2) I think what you're looking for is Unity's fixed game view size, not changing how anchors work with window size. Anchors *should* adapt to whatever resolution you're using, as they do.
If you want to have a fixed window size, look at game view, in the top left you can set a fixed aspect ratio or resolution, then if you resize it won't change the ratio of the gui.
However, in the Scene view, it'll keep jumping back to some default value defined by who-knows-what. For example I have a background that stretches to fill UIRoot (fill screen), that keeps jumping to a 4:3 ratio in scene view and 16:9 in game view. which is somewhat annoying... if UIRoot looked at the Gameview dimensions as a reference when sizing the GUI that might stop?
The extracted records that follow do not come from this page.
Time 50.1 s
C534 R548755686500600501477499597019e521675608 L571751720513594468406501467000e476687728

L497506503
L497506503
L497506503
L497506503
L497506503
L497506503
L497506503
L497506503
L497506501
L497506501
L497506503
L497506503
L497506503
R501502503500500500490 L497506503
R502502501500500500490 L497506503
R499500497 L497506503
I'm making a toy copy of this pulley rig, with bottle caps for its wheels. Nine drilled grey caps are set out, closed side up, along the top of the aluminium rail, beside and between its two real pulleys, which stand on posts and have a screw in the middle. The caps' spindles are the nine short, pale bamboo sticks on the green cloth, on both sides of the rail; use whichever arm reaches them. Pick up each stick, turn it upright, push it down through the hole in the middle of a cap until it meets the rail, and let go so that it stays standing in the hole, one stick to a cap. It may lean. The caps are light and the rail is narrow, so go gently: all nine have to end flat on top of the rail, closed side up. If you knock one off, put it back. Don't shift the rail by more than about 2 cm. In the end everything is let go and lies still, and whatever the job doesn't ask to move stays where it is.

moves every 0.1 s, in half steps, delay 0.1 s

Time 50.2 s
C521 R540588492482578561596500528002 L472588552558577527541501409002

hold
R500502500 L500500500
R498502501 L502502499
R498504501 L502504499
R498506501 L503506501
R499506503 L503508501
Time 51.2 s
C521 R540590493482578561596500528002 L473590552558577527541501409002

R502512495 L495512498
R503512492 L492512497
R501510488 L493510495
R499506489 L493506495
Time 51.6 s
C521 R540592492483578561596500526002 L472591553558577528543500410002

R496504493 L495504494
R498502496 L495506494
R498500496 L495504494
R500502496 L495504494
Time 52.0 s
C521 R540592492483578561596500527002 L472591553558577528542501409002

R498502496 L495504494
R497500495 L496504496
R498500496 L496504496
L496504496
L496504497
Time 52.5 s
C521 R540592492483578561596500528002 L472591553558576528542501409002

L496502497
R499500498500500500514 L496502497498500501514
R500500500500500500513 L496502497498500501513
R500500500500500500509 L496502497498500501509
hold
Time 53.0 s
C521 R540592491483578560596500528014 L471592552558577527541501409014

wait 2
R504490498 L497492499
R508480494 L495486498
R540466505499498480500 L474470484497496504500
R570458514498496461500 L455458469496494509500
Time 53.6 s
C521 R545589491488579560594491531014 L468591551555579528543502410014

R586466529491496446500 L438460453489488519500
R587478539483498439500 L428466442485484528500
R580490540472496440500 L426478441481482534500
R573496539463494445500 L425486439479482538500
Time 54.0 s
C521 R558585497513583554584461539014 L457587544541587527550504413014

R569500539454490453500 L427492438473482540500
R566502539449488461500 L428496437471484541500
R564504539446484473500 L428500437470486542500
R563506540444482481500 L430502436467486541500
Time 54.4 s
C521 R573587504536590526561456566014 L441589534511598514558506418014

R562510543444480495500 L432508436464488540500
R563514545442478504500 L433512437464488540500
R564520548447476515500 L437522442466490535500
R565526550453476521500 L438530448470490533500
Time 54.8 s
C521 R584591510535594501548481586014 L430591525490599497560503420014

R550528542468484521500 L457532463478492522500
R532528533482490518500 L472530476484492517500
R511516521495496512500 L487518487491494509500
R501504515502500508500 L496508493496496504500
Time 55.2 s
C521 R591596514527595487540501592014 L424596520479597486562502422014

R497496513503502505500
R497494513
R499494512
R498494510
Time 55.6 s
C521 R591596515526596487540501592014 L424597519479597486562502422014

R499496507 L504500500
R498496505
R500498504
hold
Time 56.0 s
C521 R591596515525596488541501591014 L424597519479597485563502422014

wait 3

I hadn't noticed you could set a resolution instead of just an aspect ration in the game view window. That helps a little bit, but the anchors still constantly overwrite the scene if you touch any of the editor windows, which is half the problem.
@sintua first:
I just did a quick test:
1. New scene, ALT+SHIFT+S to make a sprite, ALT+SHIFT+L to add a label.
2. Moved the label, advanced anchor, set the Left side to be anchored to the sprite.
The label remains resizable. Nothing is ever grayed out. Even if I anchor it fully it remains resizable. Are you running some old version?
For me, it grays out the width as soon as you anchor either left or right, and grays out the height as soon as you anchor either top or bottom. I'm using 3.4.9.
1. Why do this? Why not just move the sprite to where you want it to be and then anchor it? Why use numbers at all? If you want to fine-tune its placement, use arrow keys for nudging, just like in Photoshop, or hold CTRL to disable snapping to edges. Numbers are there for those who need them, but are certainly not necessary to create a layout.
Because sometimes we anchor the sprite but then realize we want to change the size, or we set the size and realize we want to change the anchor. And we have to set the size manually by number to make it pixel-perfect since we have to use Fixed Size to stop everything from sliding all over the place when you move the play window.
2. A good UI tool should always be WYSIWYG. I never liked this feature of DF GUI where the editor would look one way then as soon as you hit Play, things change. It's inconsistent, and is a bad idea. As sintua mentioned, set a fixed size on the game view itself. This way everything will look as you will expect it to. Also, multiple monitors with the game view being on a separate monitor is a very useful thing to have. 
It should be WYSIWYG in the scene view. The scene view should not react to the inactive game window at all. No other tool or asset I've ever used in Unity acts like that. Unity is built around the idea that you do all your design in the scene view and then look at it in action in the game view, not the other way around. Scene view should always take precedence when you're not in play mode.
Edit: I wanted to add, I just want the OPTION of having a fixed width and height when designing the UI and to have it not overwrite the scene when moving editor windows. If other people find the current behavior useful, then that's fine, there are already three options in UI Root to get the slidey behavior. There could be one more for "ActualFixedSize" that actually fixes the size instead of just the height.